Beatrice E. Parsons (1870-1955)

Lady Battersea's Rose Garden

Details
Beatrice E. Parsons (1870-1955)
Lady Battersea's Rose Garden
signed 'Beatrice Parsons' (lower right), and inscribed 'No. 9, Rose Garden. The Pleasaunce, Overstrand' (on the backing board)
watercolour with bodycolour
9¾ x 13¾ in. (24.8 x 34.9 cm.)
Provenance
Arthur Greatorex, London.

Lot Essay

In 1888 Lord and Lady Battersea acquired two undistinguished red brick houses known as 'The Cottage' on the coast at Overstrand, near Cromer, in Norfolk. After commissioning the young Edwin Lutyens to remodel them they renamed the house 'The Pleasaunce', and Lord Battersea, who, according to his wife, proved 'an ardent gardener', set about creating a garden of considerable renown. Dramatically situated on the top of a cliff, it boasted, in addition to the rose garden depicted here, a formal garden with a large fountain, a sunken garden reached by cloisters veiled with creepers, a Japanese garden with streams and pagodas, and, beyond an orchard and cricket pitch, a huge 'Tudor' herbaceous border which stretched for a hundred yards on either side of a nine foot path.

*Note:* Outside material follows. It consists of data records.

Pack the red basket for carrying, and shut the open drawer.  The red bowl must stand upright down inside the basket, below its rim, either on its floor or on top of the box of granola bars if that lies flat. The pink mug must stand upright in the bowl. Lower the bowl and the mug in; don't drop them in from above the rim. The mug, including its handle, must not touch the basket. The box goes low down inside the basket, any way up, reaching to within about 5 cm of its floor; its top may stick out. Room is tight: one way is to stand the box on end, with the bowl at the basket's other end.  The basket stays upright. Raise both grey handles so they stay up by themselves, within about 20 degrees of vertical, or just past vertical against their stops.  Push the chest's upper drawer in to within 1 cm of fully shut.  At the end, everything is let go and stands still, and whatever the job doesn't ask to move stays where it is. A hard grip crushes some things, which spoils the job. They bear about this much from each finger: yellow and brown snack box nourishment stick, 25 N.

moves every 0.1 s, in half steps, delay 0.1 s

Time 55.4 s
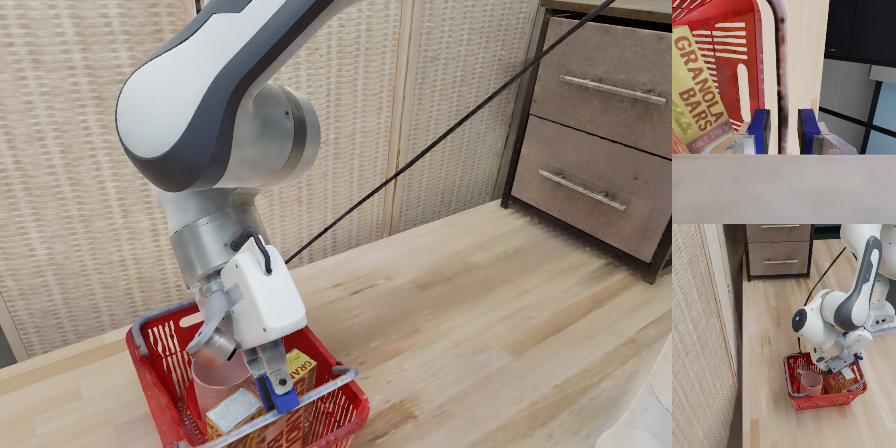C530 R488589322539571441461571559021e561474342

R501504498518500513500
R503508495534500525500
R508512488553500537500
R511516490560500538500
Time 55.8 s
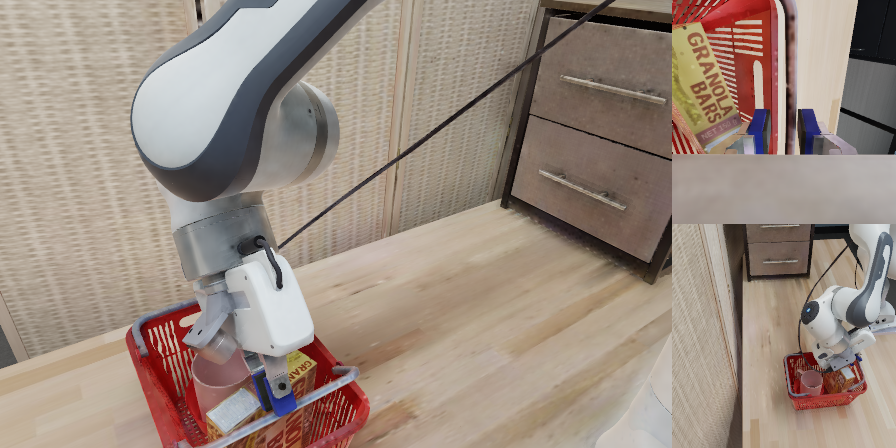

This view of the rose garden was one of several painted for the Batterseas by Beatrice Parsons who travelled widely in England, France and even North Africa, recording gardens for her patrons. She is best known for her views of 'Old English' gardens, of the type popularised by William Robinson, Inigo Thomas and Gertrude Jeykyll. Many of these she exhibited at the Royal Academy or with Arthur Greatorex and the Dowdeswell Galleries.

Other views by Parsons of the gardens at Overstrand are illustrated in Penelope Hobhouse and Christopher Wood, Painted Gardens, 1988, pp.184-7.